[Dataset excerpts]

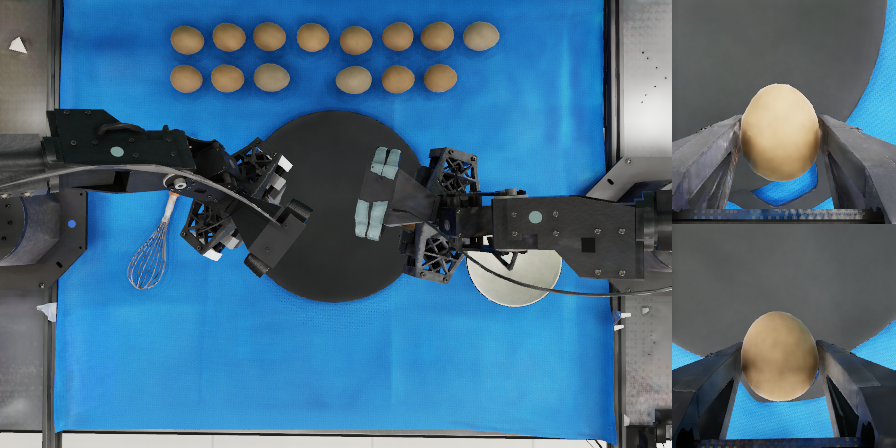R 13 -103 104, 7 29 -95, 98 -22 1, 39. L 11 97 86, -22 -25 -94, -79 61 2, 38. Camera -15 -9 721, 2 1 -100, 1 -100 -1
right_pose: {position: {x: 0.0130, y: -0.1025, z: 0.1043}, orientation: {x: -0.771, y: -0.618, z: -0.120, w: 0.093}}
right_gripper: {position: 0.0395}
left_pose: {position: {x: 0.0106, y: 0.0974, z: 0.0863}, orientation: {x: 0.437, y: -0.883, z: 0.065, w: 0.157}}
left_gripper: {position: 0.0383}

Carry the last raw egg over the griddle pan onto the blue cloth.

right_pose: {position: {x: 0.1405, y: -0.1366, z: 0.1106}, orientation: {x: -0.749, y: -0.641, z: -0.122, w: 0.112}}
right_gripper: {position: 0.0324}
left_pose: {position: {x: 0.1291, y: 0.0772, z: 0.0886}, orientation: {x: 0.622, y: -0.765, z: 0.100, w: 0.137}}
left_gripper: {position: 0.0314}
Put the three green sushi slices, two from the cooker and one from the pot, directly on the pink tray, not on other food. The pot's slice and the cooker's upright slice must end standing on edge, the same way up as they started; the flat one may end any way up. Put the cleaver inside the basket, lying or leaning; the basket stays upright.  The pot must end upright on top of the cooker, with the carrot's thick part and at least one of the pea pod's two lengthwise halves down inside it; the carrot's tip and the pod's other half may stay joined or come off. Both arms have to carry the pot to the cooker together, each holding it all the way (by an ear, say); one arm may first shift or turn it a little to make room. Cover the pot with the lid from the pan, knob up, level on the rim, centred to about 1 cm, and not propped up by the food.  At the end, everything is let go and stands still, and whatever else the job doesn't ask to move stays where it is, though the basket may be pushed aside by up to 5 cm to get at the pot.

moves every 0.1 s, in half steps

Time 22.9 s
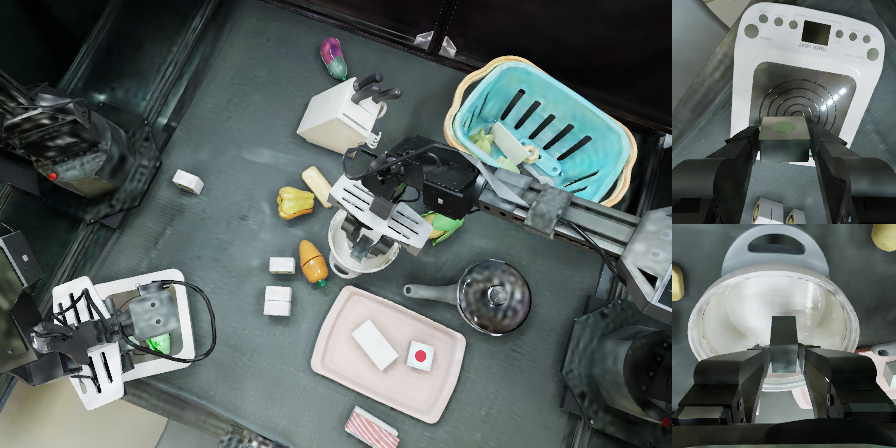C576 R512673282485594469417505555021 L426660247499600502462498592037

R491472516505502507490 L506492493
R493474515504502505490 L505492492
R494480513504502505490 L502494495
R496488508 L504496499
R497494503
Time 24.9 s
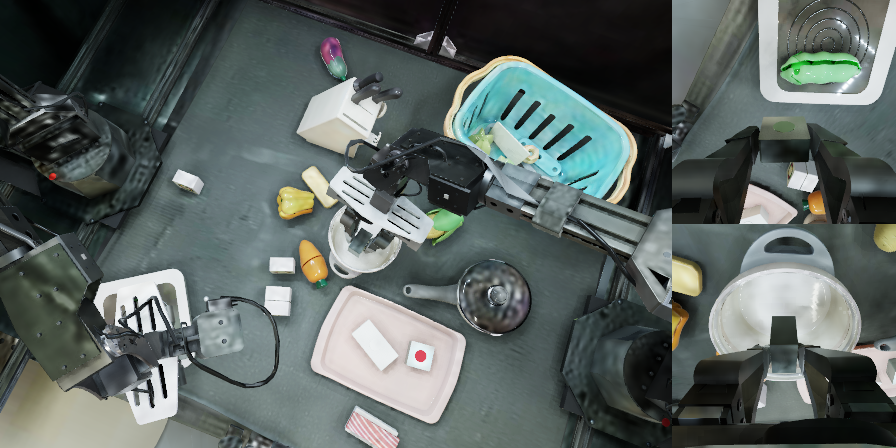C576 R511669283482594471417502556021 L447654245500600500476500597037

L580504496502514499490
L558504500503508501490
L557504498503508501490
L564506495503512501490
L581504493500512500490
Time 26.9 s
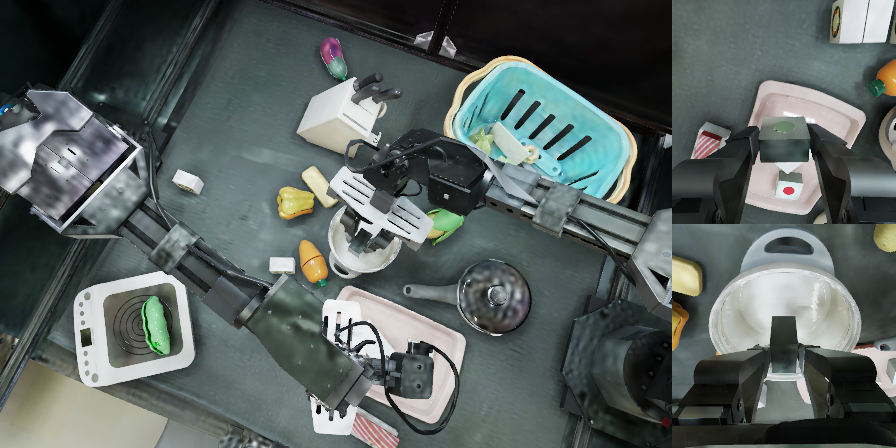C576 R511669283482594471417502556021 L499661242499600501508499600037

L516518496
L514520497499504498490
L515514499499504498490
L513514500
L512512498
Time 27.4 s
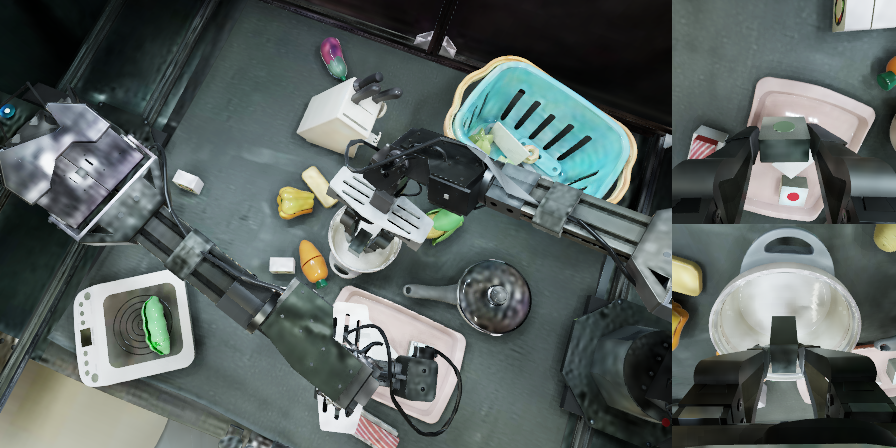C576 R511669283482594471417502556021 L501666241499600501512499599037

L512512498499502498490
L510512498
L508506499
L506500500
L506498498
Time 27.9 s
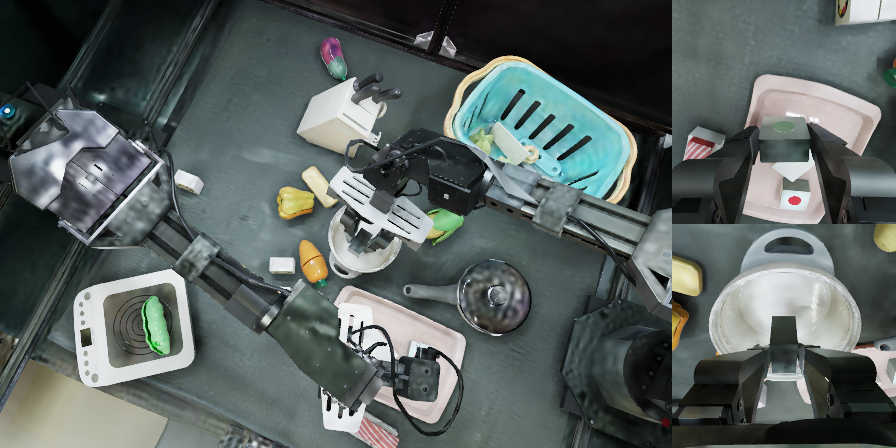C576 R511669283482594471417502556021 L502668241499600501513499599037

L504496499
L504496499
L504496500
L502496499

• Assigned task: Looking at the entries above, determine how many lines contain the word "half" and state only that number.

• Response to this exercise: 2